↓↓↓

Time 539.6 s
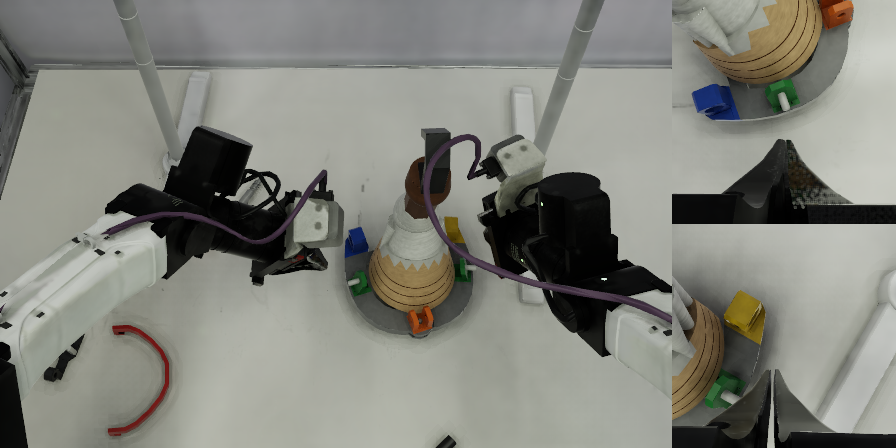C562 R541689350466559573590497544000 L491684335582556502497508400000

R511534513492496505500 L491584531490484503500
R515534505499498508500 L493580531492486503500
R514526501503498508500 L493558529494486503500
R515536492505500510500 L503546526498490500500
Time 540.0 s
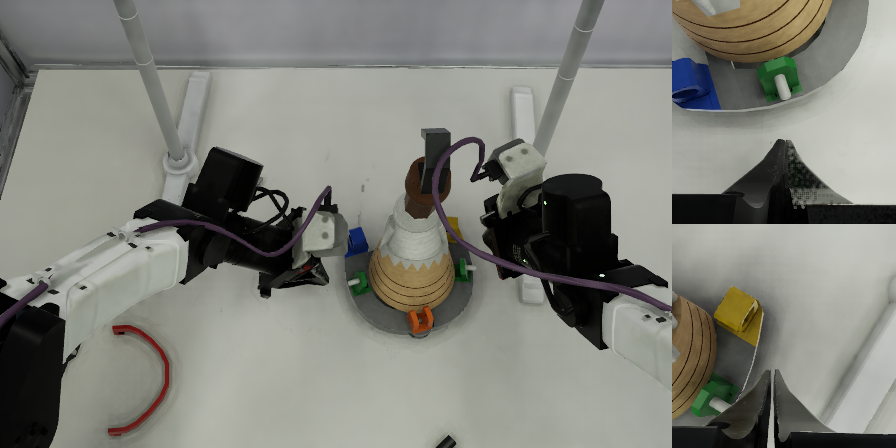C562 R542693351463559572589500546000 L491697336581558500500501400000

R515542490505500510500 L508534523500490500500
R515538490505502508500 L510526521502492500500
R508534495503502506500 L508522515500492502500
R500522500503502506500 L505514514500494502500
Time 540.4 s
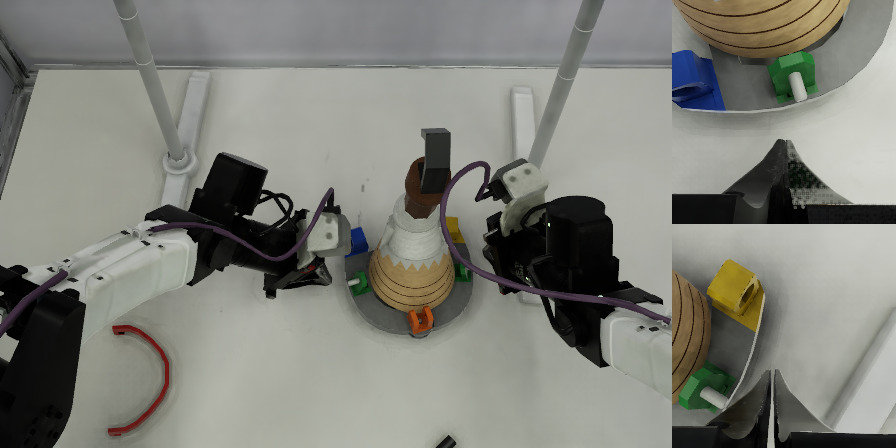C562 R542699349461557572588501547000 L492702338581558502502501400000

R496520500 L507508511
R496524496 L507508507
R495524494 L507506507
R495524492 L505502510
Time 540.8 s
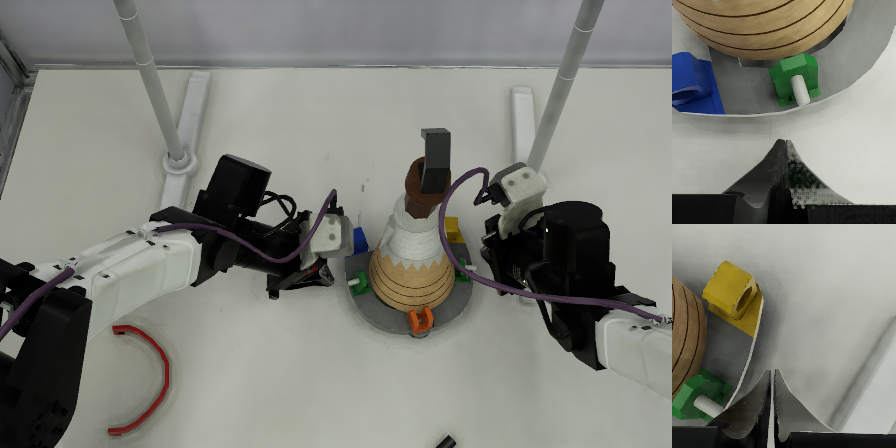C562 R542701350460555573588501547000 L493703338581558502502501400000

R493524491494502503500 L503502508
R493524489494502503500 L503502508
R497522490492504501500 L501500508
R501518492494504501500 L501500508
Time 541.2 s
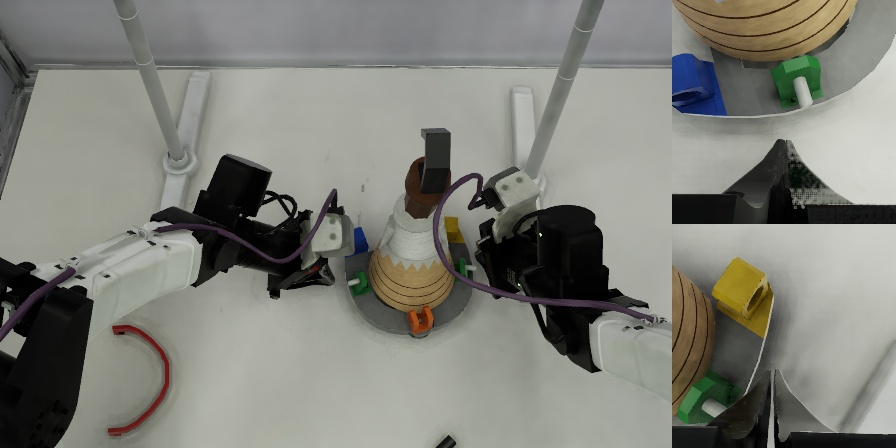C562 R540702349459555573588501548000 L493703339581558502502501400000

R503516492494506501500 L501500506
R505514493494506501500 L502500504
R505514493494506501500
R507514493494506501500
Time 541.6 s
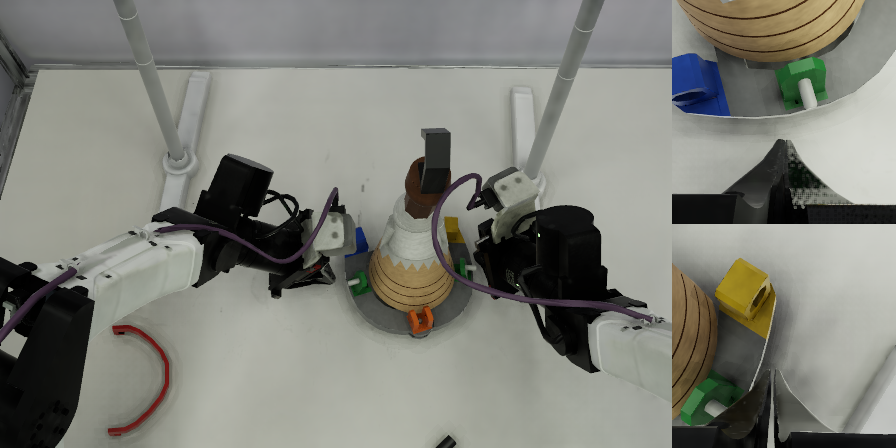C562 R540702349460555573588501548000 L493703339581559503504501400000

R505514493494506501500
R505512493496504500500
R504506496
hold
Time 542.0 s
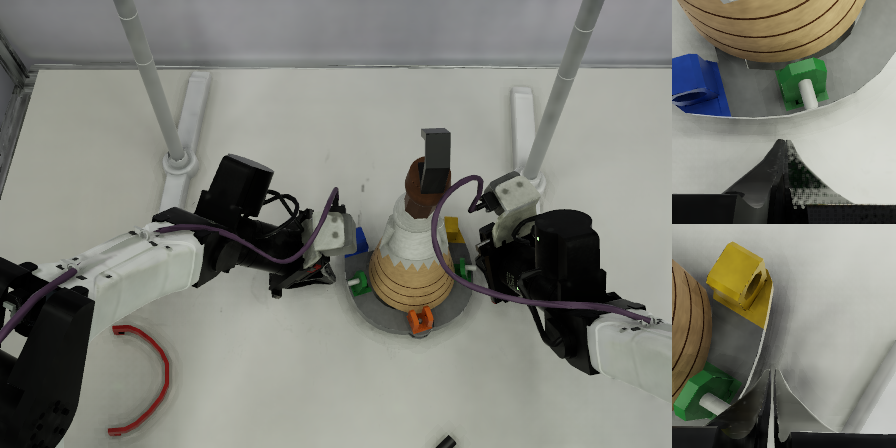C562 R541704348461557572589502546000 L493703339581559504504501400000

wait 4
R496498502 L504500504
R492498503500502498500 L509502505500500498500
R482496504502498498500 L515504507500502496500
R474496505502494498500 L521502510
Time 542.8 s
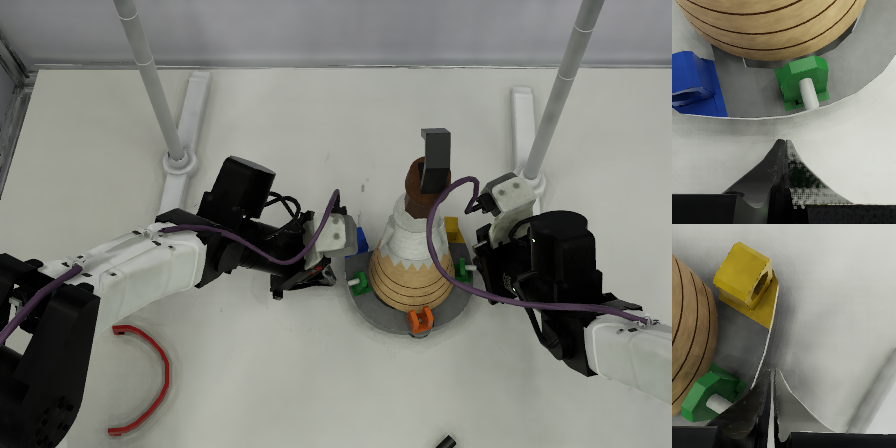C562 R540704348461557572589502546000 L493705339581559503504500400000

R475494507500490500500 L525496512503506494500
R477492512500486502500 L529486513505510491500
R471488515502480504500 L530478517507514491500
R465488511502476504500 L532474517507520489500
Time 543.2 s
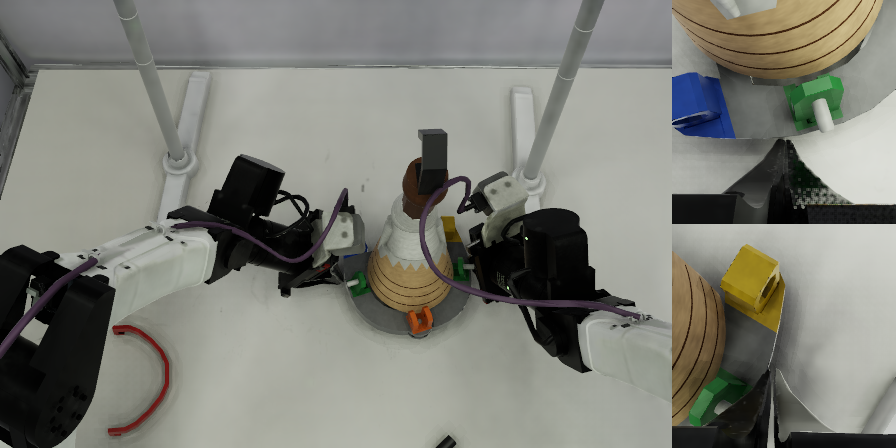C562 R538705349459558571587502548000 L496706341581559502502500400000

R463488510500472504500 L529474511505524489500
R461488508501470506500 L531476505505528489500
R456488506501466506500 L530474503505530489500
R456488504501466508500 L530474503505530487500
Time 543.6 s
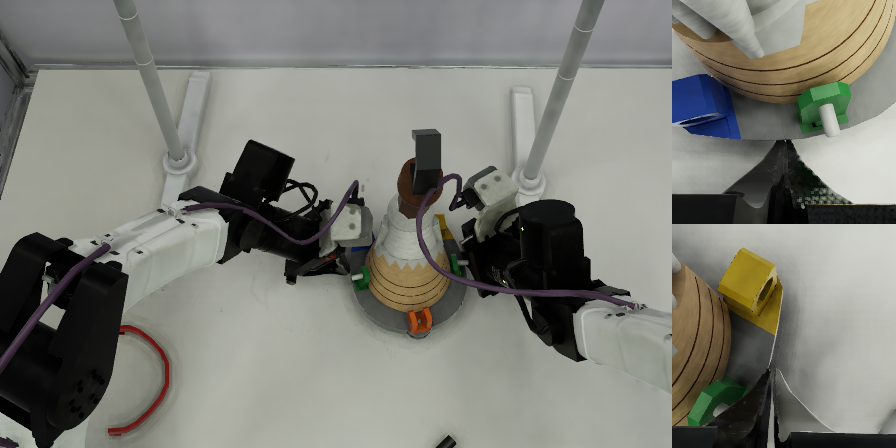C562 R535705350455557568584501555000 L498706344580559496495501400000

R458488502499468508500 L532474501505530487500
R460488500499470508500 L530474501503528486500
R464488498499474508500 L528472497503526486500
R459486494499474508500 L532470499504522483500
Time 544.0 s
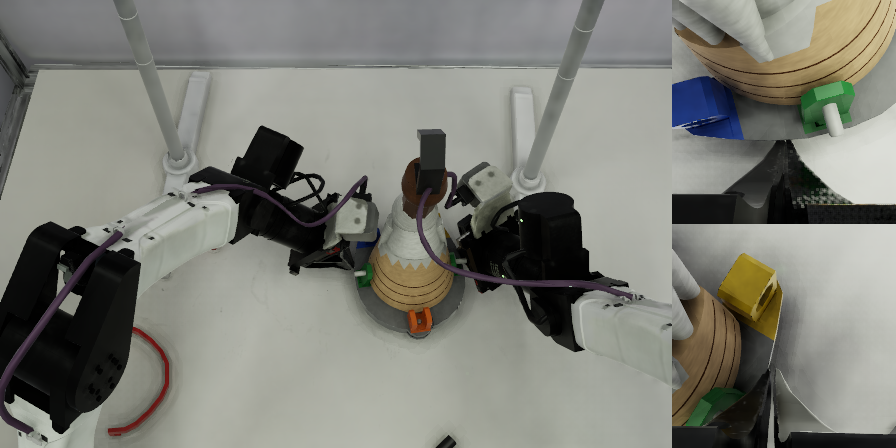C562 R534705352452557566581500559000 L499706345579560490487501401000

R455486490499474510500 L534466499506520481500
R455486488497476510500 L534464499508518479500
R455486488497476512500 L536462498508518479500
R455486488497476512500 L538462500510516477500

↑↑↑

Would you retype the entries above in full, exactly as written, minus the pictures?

Time 539.6 s
C562 R541689350466559573590497544000 L491684335582556502497508400000

R511534513492496505500 L491584531490484503500
R515534505499498508500 L493580531492486503500
R514526501503498508500 L493558529494486503500
R515536492505500510500 L503546526498490500500
Time 540.0 s
C562 R542693351463559572589500546000 L491697336581558500500501400000

R515542490505500510500 L508534523500490500500
R515538490505502508500 L510526521502492500500
R508534495503502506500 L508522515500492502500
R500522500503502506500 L505514514500494502500
Time 540.4 s
C562 R542699349461557572588501547000 L492702338581558502502501400000

R496520500 L507508511
R496524496 L507508507
R495524494 L507506507
R495524492 L505502510
Time 540.8 s
C562 R542701350460555573588501547000 L493703338581558502502501400000

R493524491494502503500 L503502508
R493524489494502503500 L503502508
R497522490492504501500 L501500508
R501518492494504501500 L501500508
Time 541.2 s
C562 R540702349459555573588501548000 L493703339581558502502501400000

R503516492494506501500 L501500506
R505514493494506501500 L502500504
R505514493494506501500
R507514493494506501500
Time 541.6 s
C562 R540702349460555573588501548000 L493703339581559503504501400000

R505514493494506501500
R505512493496504500500
R504506496
hold
Time 542.0 s
C562 R541704348461557572589502546000 L493703339581559504504501400000

wait 4
R496498502 L504500504
R492498503500502498500 L509502505500500498500
R482496504502498498500 L515504507500502496500
R474496505502494498500 L521502510
Time 542.8 s
C562 R540704348461557572589502546000 L493705339581559503504500400000

R475494507500490500500 L525496512503506494500
R477492512500486502500 L529486513505510491500
R471488515502480504500 L530478517507514491500
R465488511502476504500 L532474517507520489500
Time 543.2 s
C562 R538705349459558571587502548000 L496706341581559502502500400000

R463488510500472504500 L529474511505524489500
R461488508501470506500 L531476505505528489500
R456488506501466506500 L530474503505530489500
R456488504501466508500 L530474503505530487500
Time 543.6 s
C562 R535705350455557568584501555000 L498706344580559496495501400000

R458488502499468508500 L532474501505530487500
R460488500499470508500 L530474501503528486500
R464488498499474508500 L528472497503526486500
R459486494499474508500 L532470499504522483500
Time 544.0 s
C562 R534705352452557566581500559000 L499706345579560490487501401000

R455486490499474510500 L534466499506520481500
R455486488497476510500 L534464499508518479500
R455486488497476512500 L536462498508518479500
R455486488497476512500 L538462500510516477500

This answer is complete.